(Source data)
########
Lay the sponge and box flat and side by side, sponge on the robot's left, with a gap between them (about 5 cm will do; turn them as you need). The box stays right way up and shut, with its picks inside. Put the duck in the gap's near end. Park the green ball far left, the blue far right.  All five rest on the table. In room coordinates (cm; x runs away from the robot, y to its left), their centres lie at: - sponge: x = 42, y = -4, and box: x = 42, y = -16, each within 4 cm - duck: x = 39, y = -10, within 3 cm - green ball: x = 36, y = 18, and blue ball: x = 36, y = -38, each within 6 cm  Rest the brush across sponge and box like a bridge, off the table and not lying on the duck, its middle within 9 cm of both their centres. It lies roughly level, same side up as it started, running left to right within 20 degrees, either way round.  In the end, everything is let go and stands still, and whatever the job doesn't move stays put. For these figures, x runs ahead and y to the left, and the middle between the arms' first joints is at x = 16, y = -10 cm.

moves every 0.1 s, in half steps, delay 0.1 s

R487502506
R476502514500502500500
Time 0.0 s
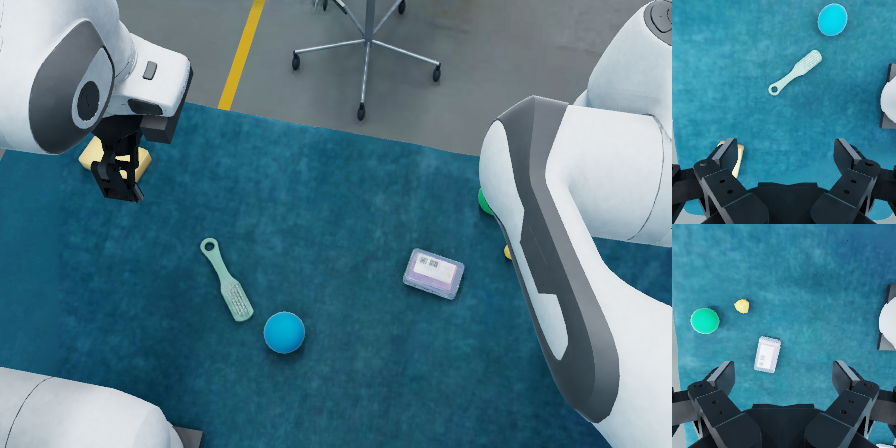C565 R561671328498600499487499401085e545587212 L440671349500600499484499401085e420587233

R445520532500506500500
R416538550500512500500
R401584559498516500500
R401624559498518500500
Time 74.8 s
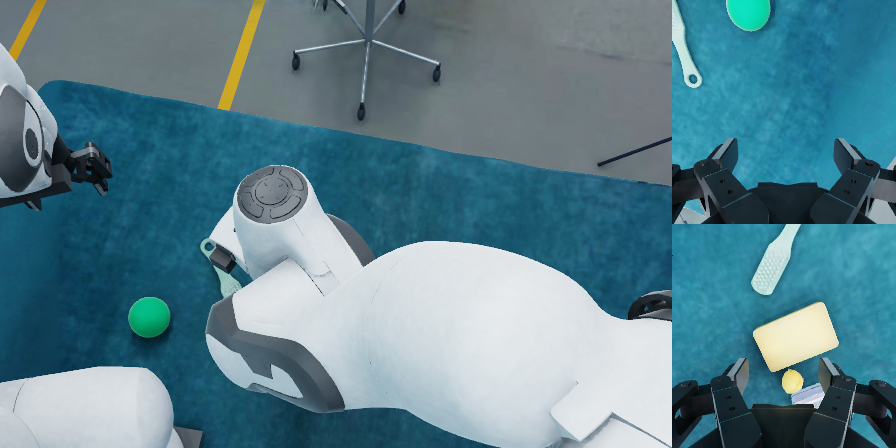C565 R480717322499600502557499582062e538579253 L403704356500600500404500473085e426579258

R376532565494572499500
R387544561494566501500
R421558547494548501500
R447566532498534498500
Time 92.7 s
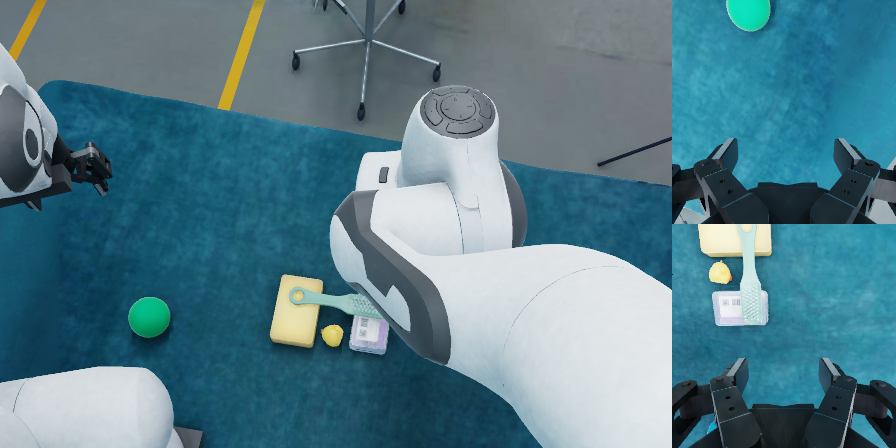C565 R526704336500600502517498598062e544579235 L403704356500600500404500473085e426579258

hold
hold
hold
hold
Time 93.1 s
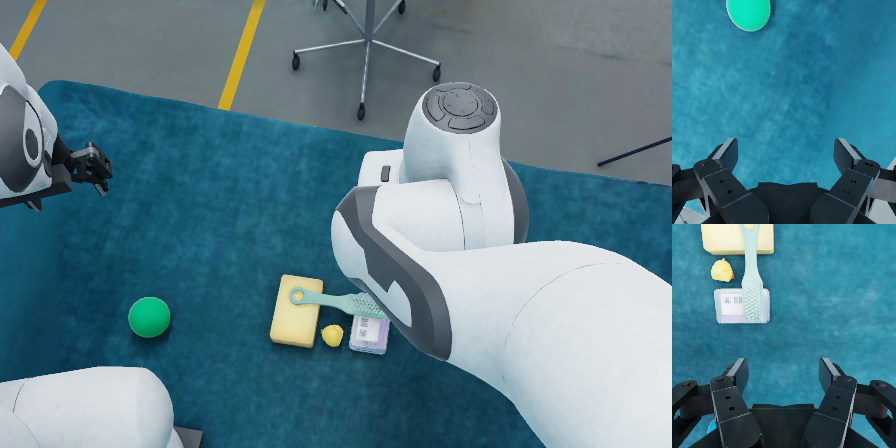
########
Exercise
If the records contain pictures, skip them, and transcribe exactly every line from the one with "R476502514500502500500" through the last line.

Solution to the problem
R476502514500502500500
Time 0.0 s
C565 R561671328498600499487499401085e545587212 L440671349500600499484499401085e420587233

R445520532500506500500
R416538550500512500500
R401584559498516500500
R401624559498518500500
Time 74.8 s
C565 R480717322499600502557499582062e538579253 L403704356500600500404500473085e426579258

R376532565494572499500
R387544561494566501500
R421558547494548501500
R447566532498534498500
Time 92.7 s
C565 R526704336500600502517498598062e544579235 L403704356500600500404500473085e426579258

hold
hold
hold
hold
Time 93.1 s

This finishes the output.